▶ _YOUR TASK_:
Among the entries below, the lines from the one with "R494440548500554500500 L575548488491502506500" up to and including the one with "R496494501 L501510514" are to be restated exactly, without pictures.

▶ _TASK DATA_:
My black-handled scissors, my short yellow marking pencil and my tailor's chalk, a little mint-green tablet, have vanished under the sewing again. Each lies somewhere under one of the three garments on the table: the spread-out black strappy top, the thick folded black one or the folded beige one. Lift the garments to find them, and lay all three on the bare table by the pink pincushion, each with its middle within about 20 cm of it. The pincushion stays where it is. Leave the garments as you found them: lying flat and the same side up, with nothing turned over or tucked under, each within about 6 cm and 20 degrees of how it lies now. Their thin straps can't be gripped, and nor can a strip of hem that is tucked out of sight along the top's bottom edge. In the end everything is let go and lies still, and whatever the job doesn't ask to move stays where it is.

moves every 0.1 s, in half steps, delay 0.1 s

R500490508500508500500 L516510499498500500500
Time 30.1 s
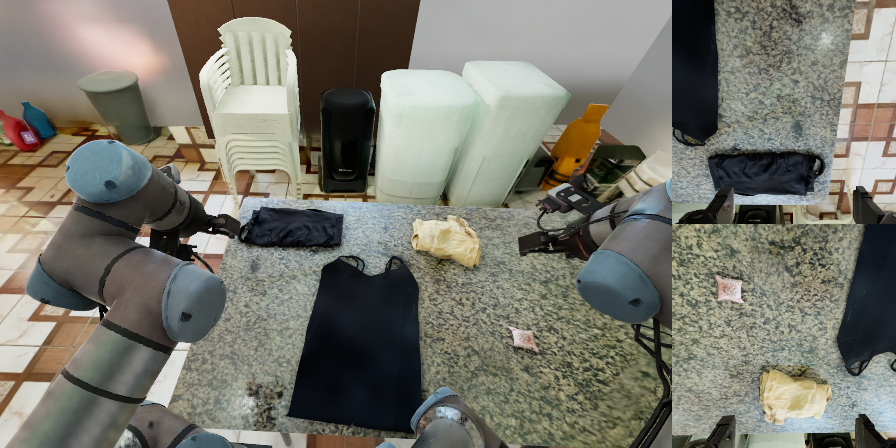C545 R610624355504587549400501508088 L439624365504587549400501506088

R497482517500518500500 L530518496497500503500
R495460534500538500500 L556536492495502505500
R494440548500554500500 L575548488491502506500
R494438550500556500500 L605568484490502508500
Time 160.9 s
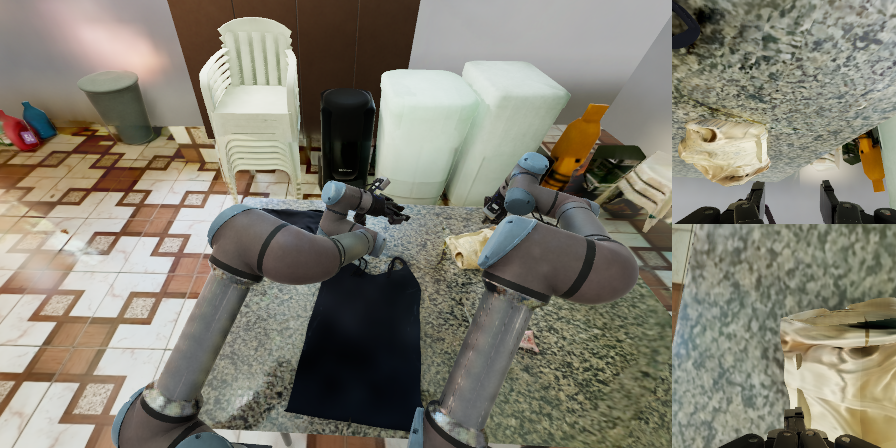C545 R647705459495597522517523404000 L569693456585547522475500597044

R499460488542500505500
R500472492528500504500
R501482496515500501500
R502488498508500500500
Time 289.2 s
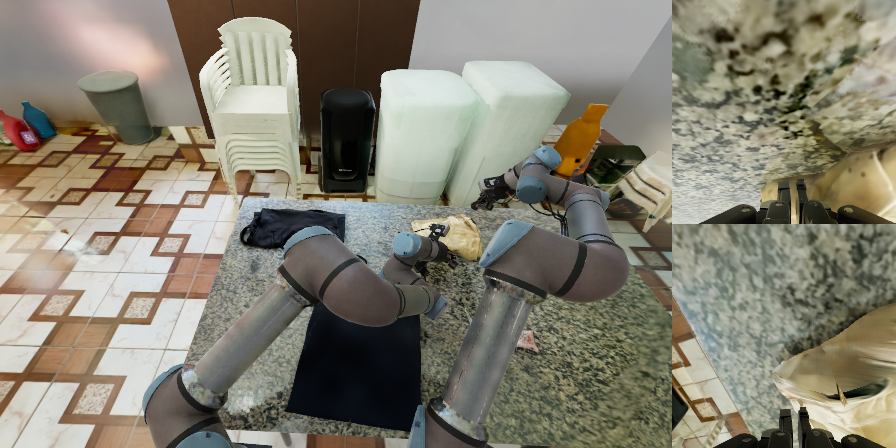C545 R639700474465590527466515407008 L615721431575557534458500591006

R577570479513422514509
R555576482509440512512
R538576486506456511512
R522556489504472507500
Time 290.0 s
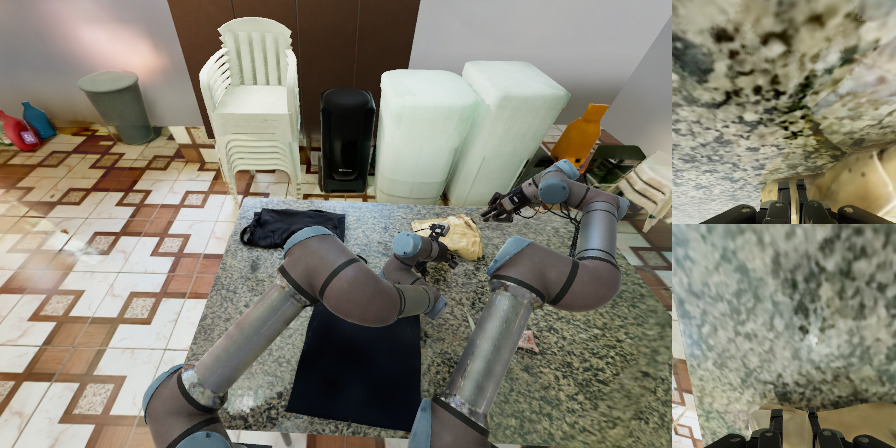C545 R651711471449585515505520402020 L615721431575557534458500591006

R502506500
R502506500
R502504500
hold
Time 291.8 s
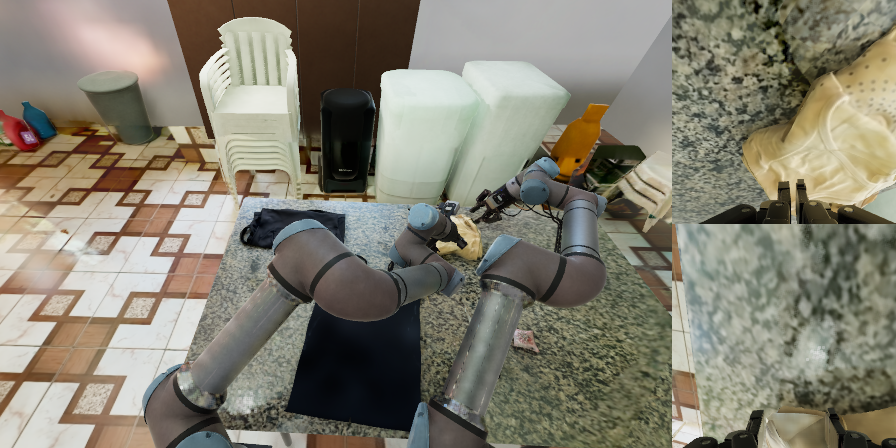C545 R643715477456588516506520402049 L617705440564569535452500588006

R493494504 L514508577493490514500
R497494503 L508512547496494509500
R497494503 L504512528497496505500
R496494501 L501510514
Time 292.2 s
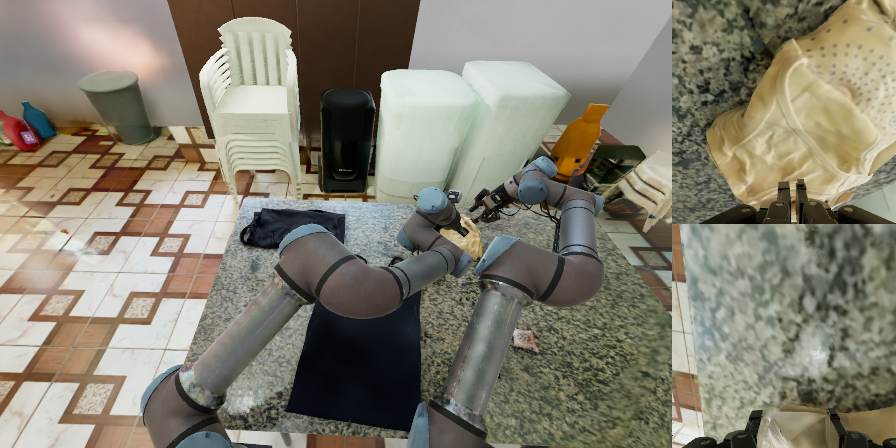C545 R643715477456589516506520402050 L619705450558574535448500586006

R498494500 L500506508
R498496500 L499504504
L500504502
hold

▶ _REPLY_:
R494440548500554500500 L575548488491502506500
R494438550500556500500 L605568484490502508500
Time 160.9 s
C545 R647705459495597522517523404000 L569693456585547522475500597044

R499460488542500505500
R500472492528500504500
R501482496515500501500
R502488498508500500500
Time 289.2 s
C545 R639700474465590527466515407008 L615721431575557534458500591006

R577570479513422514509
R555576482509440512512
R538576486506456511512
R522556489504472507500
Time 290.0 s
C545 R651711471449585515505520402020 L615721431575557534458500591006

R502506500
R502506500
R502504500
hold
Time 291.8 s
C545 R643715477456588516506520402049 L617705440564569535452500588006

R493494504 L514508577493490514500
R497494503 L508512547496494509500
R497494503 L504512528497496505500
R496494501 L501510514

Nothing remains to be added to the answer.